Is the US afraid that it will lose its so-called “battleship in the Middle East” if it tries to force Israel to remove the settlements or the settlers?
This fear is hard to credit. There is no longer a USSR for Israel to turn to as an alternative “sugar daddy” and protector. If China were to begin building an extensive world-wide network of military bases of the sort that the US maintains, surely it would begin in the far East, not in the Mediterranean. On the other hand, perhaps Israel is thinking of China as a new sponsor.
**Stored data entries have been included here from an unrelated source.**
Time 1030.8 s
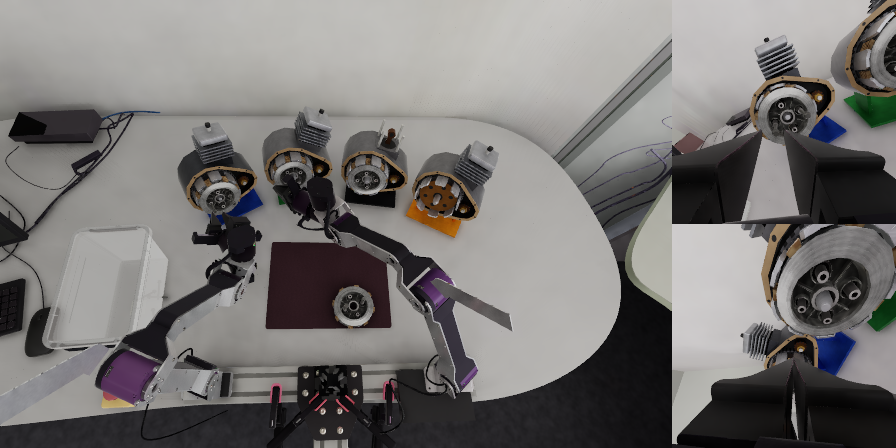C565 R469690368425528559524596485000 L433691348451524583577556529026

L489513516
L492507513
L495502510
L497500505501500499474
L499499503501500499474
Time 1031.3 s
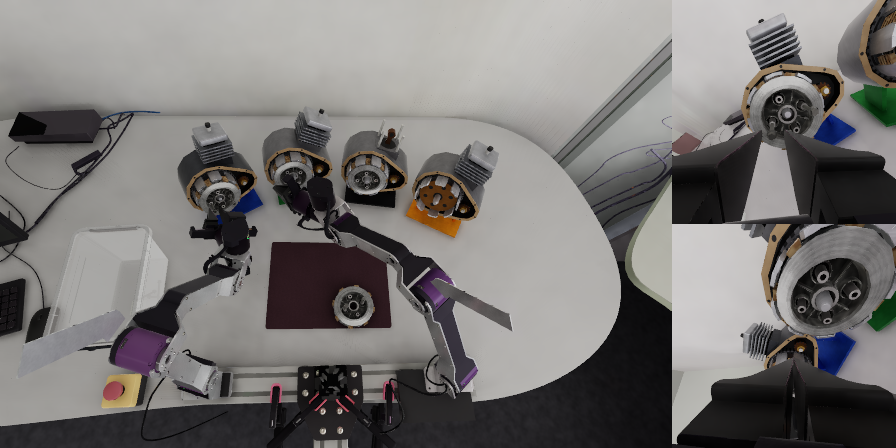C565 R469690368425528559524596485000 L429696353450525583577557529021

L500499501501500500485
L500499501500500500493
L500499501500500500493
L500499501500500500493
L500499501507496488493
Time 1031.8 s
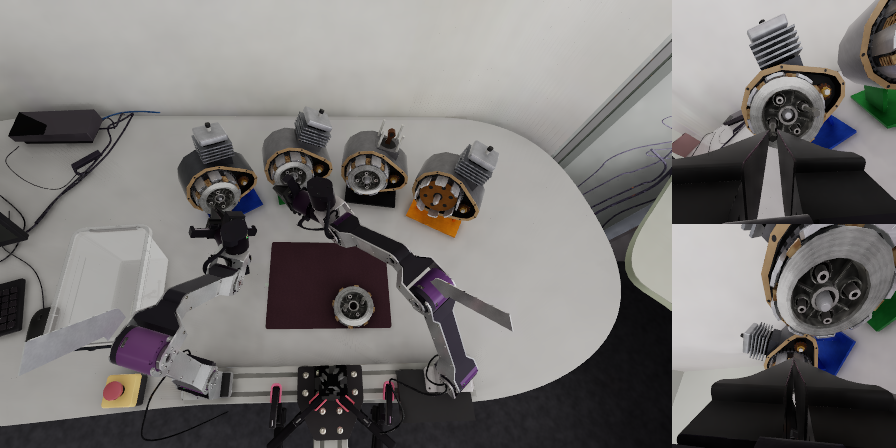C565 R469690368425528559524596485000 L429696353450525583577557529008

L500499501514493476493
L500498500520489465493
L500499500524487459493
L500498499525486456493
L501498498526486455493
Maybe Israel imagines a Chinese UNSC veto replacing the USA veto if the USA gets too uppity.
But as matters stand, wouldn’t the US be better off to have easy and untroubled relations with the Arab and Muslim countries (and their peoples) by curbing Israel’s worst excesses, and especially the illegalities of its wall and settlements in occupied territories, than by encouraging and permitting these things?
As I see it, and I’d welcome opposing views, the US can maintain its military empire and fight its wars for as long as it wants to do so without Israel’s settlements and without Israel’s current (2010) program of re-expulsions of Palestinians and horrible blockade of Gaza. The money America pours into Israel (and Egypt) should pay for whatever help Israel offers.
The US is now squarely in the unenviable position of having stated that peace (and a mere freeze on settlements, not removal of all settlers as the law would appear to require) is in the US national interest. To fail to force Israel to comply with US desires leaves the US either looking like a liar (about its interests), powerless as to Israel, or powerless as to powers (various lobbies, including “the lobby”) which compel US foreign policy in ways even a president cannot fight. No one or combination of these three possibilities can be attractive to President Obama or to the US generally.
And what of the future? If the US should allow Israel to complete (in 2010) the ethnic cleansing of Palestine which it began in 1947-50, will the US then allow Israel to fight further wars and to expand further into Arab territories, presumably in search of further water and further land? Will this, too, somehow be found to be in the US National Interest? Will there never be an end?
Lastly, a word of caution to “the lobby”. If “the lobby” is not the cause (or, perhaps not even any smallest part of the cause) of the US’s pro-Israel hard-line policy, then “the lobby” is merely a self-deluded charade, and a charade very dangerous to Jews because if US policy ever does change (upon a showing that US support for Israel has badly damaged US interests), “the lobby” will be blamed for what went before and will have no means to challenge such blame, given its self-congratulation (and evident power) over the years.